Since the December 30 bombing, Zapatero has been slammed in the press and on the floor of the Senate for weakness and leftist naiveté . Critics harp on a speech he delivered 24 hours before Barajas airport was a smoking wreck, when the president promised advances in the peace process. Using the bombing as the tinder, and the de Juana Chaos dust-up as a flare, the Popular Party is running an aggressive anti-Zapatero campaign. Yesterday in the Senate, as Zapatero spoke, the opposition called out "resign!" again and again, disrupting his speech. They have planned anti-ETA rallies for Friday and Saturday that are just as anti-government as they are anti-terror.

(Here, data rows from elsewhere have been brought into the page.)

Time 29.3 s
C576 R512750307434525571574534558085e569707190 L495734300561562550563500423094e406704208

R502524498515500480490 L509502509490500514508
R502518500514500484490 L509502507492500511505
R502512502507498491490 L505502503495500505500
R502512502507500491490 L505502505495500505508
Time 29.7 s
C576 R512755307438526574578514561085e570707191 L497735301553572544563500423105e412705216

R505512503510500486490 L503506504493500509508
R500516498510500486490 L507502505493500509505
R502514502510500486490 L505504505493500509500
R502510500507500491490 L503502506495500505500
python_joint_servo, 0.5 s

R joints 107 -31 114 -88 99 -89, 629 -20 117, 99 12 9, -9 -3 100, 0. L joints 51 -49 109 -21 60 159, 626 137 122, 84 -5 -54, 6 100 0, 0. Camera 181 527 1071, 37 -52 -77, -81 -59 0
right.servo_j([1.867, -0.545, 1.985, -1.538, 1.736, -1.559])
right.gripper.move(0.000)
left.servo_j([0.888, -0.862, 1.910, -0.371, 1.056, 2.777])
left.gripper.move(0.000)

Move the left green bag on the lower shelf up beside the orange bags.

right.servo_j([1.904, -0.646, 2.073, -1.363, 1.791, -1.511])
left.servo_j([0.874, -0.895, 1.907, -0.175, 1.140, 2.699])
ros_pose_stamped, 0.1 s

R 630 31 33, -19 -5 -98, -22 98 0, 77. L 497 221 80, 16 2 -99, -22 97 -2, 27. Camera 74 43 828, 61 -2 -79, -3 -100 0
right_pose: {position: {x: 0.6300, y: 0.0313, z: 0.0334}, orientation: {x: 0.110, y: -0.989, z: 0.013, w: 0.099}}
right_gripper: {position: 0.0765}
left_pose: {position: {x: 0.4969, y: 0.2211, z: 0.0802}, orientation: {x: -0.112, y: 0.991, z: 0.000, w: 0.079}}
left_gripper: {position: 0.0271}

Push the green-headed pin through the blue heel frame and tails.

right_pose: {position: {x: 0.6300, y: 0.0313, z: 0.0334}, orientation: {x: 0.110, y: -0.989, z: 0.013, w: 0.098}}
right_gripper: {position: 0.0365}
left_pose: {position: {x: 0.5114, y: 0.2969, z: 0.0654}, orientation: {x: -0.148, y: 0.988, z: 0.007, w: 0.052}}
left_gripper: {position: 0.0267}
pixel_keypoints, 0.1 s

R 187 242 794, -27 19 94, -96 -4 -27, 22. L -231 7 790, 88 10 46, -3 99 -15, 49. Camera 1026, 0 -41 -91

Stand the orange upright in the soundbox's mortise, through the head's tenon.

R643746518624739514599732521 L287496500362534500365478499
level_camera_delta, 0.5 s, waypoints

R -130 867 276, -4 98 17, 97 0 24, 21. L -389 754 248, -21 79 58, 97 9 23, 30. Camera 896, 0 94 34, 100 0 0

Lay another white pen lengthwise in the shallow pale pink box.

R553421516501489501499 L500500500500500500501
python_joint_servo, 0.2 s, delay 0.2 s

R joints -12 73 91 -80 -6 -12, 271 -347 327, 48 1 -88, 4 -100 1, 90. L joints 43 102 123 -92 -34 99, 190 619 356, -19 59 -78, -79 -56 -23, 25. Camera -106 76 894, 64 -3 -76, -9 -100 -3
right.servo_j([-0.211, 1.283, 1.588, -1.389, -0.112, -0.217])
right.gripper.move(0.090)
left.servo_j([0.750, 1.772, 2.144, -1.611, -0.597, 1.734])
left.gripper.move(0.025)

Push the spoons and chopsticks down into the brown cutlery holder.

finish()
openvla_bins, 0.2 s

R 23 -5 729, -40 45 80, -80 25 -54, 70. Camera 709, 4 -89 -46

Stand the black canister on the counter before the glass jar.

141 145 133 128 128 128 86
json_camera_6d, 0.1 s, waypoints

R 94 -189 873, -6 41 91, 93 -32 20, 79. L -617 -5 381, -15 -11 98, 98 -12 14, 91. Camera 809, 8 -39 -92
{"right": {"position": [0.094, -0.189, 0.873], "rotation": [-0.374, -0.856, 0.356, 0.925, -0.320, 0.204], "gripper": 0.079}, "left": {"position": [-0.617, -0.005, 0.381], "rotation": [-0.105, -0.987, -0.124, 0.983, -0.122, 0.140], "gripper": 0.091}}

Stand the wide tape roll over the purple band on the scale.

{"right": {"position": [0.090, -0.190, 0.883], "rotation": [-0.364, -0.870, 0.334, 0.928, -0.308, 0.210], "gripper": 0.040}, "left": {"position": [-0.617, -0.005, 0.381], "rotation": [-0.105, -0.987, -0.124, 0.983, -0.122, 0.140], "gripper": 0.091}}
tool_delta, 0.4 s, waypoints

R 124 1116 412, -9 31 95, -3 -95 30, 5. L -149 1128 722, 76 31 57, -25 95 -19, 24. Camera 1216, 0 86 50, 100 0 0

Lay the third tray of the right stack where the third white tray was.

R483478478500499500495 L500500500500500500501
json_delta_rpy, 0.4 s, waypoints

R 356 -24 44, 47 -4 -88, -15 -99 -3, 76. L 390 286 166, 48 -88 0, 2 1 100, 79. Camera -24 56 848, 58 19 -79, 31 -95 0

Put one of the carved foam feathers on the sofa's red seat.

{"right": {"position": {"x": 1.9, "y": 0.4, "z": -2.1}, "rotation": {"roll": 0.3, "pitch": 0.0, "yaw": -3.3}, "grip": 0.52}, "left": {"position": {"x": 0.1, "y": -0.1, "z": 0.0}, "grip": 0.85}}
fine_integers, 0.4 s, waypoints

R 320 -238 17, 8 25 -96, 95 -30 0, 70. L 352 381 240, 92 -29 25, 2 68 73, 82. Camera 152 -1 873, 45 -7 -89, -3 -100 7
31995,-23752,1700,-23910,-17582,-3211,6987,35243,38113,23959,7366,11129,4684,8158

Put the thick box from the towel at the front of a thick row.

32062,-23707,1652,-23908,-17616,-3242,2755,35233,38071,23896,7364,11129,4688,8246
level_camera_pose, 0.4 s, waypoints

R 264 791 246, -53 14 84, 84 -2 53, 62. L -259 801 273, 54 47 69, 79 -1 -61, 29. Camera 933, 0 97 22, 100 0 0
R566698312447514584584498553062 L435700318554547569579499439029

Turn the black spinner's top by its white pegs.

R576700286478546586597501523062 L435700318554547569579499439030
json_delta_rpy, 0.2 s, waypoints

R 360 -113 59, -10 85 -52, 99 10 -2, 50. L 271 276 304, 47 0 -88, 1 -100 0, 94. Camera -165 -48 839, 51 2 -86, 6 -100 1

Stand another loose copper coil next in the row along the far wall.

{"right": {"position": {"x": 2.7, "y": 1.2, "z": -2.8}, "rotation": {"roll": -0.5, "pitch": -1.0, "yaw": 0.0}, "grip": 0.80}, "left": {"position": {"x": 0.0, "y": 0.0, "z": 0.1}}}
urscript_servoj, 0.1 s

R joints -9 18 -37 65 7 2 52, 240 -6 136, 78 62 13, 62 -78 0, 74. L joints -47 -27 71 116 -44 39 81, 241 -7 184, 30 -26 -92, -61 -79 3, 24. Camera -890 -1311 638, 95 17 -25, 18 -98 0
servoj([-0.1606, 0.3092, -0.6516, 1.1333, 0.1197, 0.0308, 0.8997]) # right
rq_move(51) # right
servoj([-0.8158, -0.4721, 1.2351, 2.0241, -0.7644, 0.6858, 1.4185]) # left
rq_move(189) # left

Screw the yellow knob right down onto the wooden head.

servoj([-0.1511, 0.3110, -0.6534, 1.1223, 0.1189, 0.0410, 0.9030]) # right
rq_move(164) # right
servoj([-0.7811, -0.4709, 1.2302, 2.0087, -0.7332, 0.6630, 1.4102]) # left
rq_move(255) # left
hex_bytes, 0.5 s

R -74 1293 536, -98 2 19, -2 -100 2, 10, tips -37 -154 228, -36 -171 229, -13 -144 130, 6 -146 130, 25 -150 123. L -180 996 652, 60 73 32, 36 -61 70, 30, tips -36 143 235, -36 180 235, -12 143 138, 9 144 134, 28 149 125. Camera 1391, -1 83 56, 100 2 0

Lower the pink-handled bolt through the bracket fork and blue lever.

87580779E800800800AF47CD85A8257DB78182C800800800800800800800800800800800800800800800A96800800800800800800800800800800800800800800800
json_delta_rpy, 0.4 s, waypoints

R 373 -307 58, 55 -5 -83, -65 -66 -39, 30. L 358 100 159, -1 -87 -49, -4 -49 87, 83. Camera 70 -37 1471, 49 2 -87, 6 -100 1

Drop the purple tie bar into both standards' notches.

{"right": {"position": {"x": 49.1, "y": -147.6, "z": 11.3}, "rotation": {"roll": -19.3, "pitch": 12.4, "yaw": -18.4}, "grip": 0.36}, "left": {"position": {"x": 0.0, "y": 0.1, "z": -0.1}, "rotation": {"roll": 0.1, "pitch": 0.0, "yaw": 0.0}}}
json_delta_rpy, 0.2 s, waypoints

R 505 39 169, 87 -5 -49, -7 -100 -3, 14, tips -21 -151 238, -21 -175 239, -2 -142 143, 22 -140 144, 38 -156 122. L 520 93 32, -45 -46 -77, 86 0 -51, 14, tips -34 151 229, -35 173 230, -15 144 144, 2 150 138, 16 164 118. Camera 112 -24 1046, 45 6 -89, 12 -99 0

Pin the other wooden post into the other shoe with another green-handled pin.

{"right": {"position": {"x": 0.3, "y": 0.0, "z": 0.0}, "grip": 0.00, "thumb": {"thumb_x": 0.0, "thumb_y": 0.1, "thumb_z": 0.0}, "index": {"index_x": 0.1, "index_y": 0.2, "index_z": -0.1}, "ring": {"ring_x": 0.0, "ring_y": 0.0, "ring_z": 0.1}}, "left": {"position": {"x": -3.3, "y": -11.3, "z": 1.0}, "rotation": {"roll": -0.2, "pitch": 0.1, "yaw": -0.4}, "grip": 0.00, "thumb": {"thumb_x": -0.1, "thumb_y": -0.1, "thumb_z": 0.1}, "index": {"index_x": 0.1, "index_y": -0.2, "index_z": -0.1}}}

The irony is that Zapatero's position on ETA has actually closely mirrored that of his predecessors in the Popular Party. (De Juana Chaos himself was moved from Melilla, on the African coast, back to a Spanish mainland prison under Aznar's conservative government). His bold, optimistic statements about peace were countered by the inability of his government (looking over its shoulder all the time at the PP) to make any incremental steps that would sap the energy from the more radical elements within the Basque separatist movement and weaken the support among those who only tenuously endorse terror. The prisoner issue could have been the key to that effort. Perhaps, had Zapatero allowed the issue to become a focus of negotiation, he could have garnered some support and trust and diminished ETA's power.
In the end, what makes Iñaki de Juana Chaos a symbol is not simply his status as a a prisoner. His story illustrates the perennial inability of successive Spanish governments to make bold strides towards marginalizing support for ETA, terror, and radical nationalism. Today Zapatero is reduced to a defensive crouch. Unable to take pragmatic movements and hamstrung by a political right wing that, hoping to bring down the government, portrays any change to the status quo as a reward to terror, Zapatero and the Socialists are forced to react to events rather than lead.
Sarah Wildman is a Prospect senior correspondent.